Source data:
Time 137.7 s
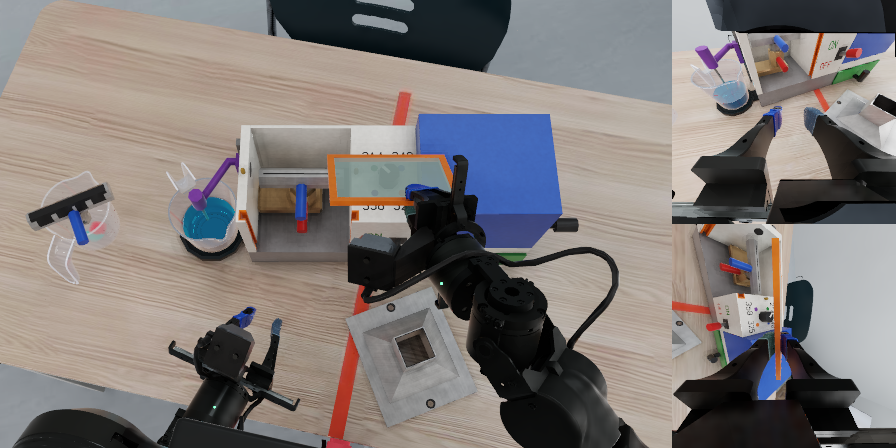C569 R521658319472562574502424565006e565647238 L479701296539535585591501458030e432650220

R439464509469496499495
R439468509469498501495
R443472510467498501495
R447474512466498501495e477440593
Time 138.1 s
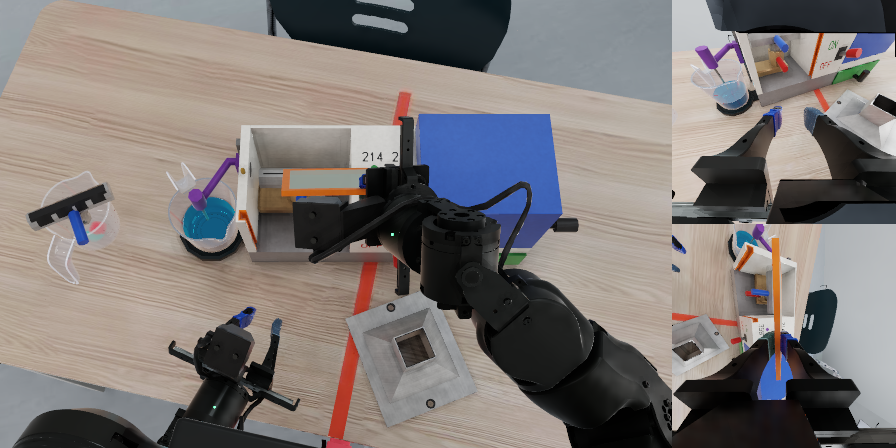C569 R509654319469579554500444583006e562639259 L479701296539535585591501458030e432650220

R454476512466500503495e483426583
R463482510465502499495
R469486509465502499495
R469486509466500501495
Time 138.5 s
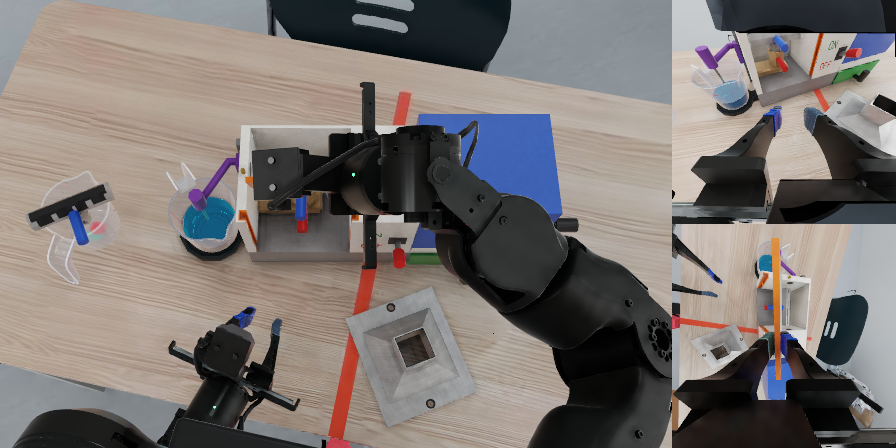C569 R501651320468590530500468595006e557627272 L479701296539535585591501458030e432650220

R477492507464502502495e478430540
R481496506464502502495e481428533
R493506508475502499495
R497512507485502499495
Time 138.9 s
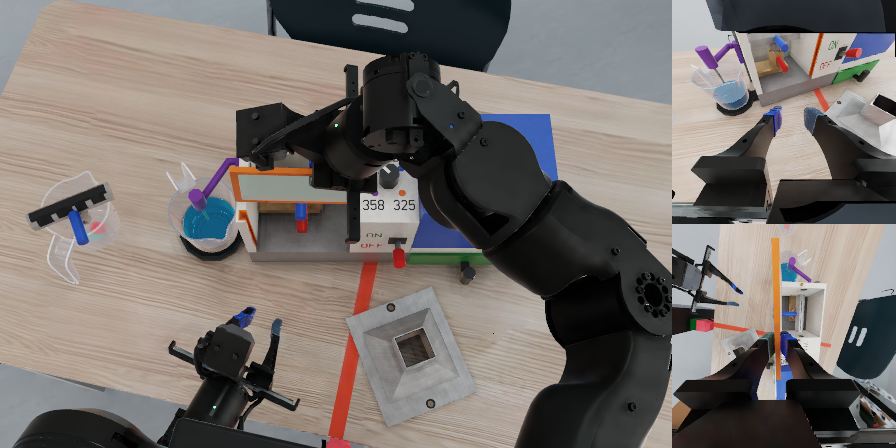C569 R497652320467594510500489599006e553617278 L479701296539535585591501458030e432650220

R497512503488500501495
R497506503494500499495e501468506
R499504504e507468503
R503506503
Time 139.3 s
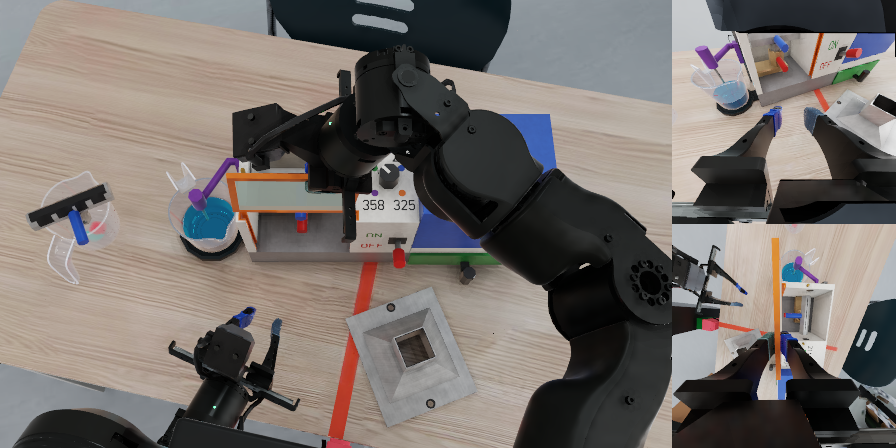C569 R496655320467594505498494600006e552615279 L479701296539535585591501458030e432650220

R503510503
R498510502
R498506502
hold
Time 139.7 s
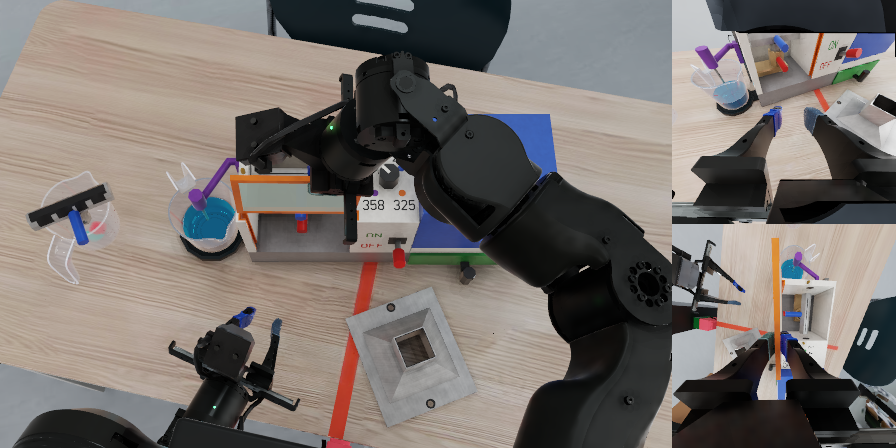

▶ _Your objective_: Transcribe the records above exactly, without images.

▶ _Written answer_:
Time 137.7 s
C569 R521658319472562574502424565006e565647238 L479701296539535585591501458030e432650220

R439464509469496499495
R439468509469498501495
R443472510467498501495
R447474512466498501495e477440593
Time 138.1 s
C569 R509654319469579554500444583006e562639259 L479701296539535585591501458030e432650220

R454476512466500503495e483426583
R463482510465502499495
R469486509465502499495
R469486509466500501495
Time 138.5 s
C569 R501651320468590530500468595006e557627272 L479701296539535585591501458030e432650220

R477492507464502502495e478430540
R481496506464502502495e481428533
R493506508475502499495
R497512507485502499495
Time 138.9 s
C569 R497652320467594510500489599006e553617278 L479701296539535585591501458030e432650220

R497512503488500501495
R497506503494500499495e501468506
R499504504e507468503
R503506503
Time 139.3 s
C569 R496655320467594505498494600006e552615279 L479701296539535585591501458030e432650220

R503510503
R498510502
R498506502
hold
Time 139.7 s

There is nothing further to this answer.